Anahí Fernández
- Born: 28 July 1993 (age 32) Uruguay

Domestic
- Years: League / Role
- Uruguayan football / Referee

International
- Years: League / Role
- 2020–: FIFA-listed / Referee

= Anahí Fernández =

Uruguayan football referee (born 1993)

Anahí Fernández (born 28 July 1993) is a Uruguayan football referee. She has officiated at the international level under the auspices of FIFA and CONMEBOL and was selected as one of the officials for the 2023 FIFA Women's World Cup in Australia and New Zealand.

Fernández began her refereeing career in Uruguay and steadily rose through the ranks of domestic and regional football.
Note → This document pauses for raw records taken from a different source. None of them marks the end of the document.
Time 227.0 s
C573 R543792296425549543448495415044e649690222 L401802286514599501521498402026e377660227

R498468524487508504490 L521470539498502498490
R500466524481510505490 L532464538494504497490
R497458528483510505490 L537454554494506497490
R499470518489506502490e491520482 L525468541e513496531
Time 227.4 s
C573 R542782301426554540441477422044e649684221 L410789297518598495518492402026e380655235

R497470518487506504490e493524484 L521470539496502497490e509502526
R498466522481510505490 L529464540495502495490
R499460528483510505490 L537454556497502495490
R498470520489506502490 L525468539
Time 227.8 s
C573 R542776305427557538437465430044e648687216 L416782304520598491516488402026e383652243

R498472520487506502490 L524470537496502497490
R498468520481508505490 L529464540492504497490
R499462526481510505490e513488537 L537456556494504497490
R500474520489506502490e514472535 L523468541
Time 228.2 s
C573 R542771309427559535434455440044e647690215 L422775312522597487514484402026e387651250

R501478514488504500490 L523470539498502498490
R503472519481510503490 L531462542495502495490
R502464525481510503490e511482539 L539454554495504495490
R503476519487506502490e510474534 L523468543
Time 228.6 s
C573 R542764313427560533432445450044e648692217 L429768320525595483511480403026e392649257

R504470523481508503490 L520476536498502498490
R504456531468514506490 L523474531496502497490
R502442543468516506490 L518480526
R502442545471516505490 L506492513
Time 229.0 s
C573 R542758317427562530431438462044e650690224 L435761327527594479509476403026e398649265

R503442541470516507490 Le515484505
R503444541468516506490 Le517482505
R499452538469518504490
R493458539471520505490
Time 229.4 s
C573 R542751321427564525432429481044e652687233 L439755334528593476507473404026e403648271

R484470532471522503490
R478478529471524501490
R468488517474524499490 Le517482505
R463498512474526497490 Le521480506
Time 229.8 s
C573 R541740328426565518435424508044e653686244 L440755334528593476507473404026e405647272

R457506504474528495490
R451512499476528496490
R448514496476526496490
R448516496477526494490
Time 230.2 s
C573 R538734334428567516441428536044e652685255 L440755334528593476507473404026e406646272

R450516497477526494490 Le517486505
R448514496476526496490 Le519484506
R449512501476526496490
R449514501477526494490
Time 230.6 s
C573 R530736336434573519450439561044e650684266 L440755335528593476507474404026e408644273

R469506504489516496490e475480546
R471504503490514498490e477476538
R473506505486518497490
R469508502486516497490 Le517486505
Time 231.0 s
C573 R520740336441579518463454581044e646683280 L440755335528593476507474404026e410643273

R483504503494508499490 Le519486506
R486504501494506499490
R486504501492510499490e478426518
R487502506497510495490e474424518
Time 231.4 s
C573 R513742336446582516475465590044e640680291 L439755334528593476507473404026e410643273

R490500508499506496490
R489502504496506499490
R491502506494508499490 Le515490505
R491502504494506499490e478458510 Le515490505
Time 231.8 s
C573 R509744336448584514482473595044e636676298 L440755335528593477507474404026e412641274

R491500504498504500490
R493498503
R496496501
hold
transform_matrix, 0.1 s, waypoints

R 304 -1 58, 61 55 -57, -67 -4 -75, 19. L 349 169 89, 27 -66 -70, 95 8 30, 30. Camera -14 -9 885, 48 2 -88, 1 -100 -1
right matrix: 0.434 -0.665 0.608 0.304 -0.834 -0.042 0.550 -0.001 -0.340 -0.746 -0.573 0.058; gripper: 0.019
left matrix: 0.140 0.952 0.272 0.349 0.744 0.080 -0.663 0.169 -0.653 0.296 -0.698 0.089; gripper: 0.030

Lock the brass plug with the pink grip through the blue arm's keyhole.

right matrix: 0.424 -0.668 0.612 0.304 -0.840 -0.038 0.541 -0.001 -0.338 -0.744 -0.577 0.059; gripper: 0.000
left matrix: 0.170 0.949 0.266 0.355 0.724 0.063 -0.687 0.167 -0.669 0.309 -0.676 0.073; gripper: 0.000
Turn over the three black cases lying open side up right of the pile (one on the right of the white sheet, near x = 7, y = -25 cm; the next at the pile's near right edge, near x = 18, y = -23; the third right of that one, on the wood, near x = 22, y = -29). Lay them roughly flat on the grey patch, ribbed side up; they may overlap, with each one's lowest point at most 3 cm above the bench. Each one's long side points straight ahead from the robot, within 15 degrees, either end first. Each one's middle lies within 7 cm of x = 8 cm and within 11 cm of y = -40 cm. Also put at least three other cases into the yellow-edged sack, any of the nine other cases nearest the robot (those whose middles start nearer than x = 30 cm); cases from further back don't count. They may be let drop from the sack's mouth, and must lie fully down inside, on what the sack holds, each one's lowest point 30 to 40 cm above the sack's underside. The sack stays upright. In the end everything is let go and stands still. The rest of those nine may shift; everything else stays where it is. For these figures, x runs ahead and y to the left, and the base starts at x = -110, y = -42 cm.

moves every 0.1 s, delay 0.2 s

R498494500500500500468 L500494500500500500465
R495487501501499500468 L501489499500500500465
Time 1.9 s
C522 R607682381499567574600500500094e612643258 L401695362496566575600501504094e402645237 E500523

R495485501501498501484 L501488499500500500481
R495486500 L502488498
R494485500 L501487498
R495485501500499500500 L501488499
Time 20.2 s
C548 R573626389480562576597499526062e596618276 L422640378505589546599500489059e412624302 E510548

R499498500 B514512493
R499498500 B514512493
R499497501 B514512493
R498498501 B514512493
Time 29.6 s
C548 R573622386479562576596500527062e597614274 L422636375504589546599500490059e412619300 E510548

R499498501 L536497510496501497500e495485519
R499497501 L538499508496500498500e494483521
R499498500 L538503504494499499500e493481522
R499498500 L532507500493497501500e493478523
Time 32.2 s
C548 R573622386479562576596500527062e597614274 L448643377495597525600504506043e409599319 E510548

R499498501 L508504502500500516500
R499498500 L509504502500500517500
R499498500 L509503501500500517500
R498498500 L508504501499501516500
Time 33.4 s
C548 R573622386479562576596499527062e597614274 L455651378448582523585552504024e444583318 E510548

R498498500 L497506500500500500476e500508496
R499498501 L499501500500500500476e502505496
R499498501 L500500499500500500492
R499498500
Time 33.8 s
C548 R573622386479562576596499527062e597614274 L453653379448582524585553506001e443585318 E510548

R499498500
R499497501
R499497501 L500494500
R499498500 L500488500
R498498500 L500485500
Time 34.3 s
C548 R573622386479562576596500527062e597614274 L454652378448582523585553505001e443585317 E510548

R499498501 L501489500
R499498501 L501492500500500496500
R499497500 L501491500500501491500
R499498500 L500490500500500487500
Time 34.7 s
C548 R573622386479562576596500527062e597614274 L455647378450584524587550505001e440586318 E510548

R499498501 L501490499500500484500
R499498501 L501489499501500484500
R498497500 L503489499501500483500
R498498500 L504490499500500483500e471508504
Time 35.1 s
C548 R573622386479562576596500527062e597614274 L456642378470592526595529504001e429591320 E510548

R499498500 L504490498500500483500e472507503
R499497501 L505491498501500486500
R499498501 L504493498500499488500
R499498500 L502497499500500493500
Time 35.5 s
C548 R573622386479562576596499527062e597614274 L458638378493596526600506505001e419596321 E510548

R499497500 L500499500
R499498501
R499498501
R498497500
She was listed as an international referee by FIFA, allowing her to officiate in international tournaments.

She gained experience in a number of CONMEBOL and FIFA competitions, including matches in the Copa Libertadores Femenina and international friendlies. She has overseen numerous international fixtures across various competitions, including youth and senior level matches for both men’s and women’s teams.

In 2023, Fernández was selected to officiate at the FIFA Women’s World Cup in Australia and New Zealand. She was one of the few South American referees included in the tournament's officiating pool, a distinction noted in media coverage of her appointment. Though she served primarily in supporting roles during the group stage, her participation represented a milestone for Uruguayan refereeing on the global stage.

Fernández has also officiated in South American women's competitions, including World Cup qualifying matches and continental tournaments.